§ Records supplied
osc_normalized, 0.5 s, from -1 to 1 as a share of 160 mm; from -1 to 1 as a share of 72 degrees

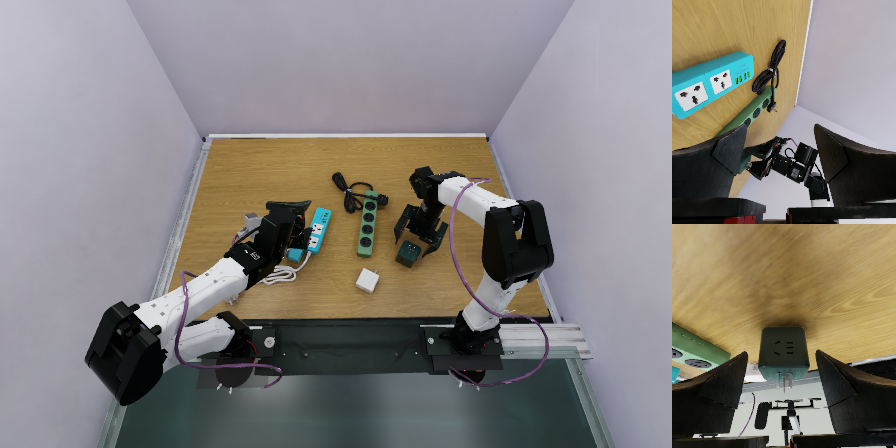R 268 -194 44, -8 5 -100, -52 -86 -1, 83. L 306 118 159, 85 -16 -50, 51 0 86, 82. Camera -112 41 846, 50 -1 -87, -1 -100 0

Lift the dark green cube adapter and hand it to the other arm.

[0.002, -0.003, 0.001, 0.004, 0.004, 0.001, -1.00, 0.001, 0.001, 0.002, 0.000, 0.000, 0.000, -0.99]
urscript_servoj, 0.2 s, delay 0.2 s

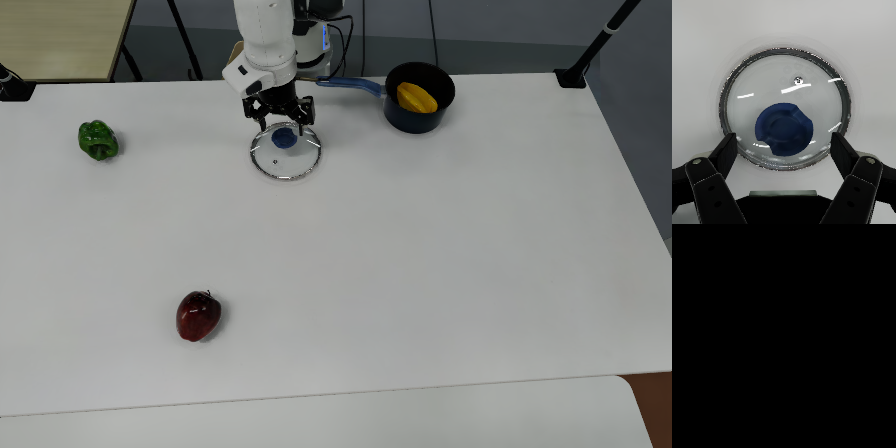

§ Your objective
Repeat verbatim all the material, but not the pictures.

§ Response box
osc_normalized, 0.5 s, from -1 to 1 as a share of 160 mm; from -1 to 1 as a share of 72 degrees

R 268 -194 44, -8 5 -100, -52 -86 -1, 83. L 306 118 159, 85 -16 -50, 51 0 86, 82. Camera -112 41 846, 50 -1 -87, -1 -100 0

Lift the dark green cube adapter and hand it to the other arm.

[0.002, -0.003, 0.001, 0.004, 0.004, 0.001, -1.00, 0.001, 0.001, 0.002, 0.000, 0.000, 0.000, -0.99]
urscript_servoj, 0.2 s, delay 0.2 s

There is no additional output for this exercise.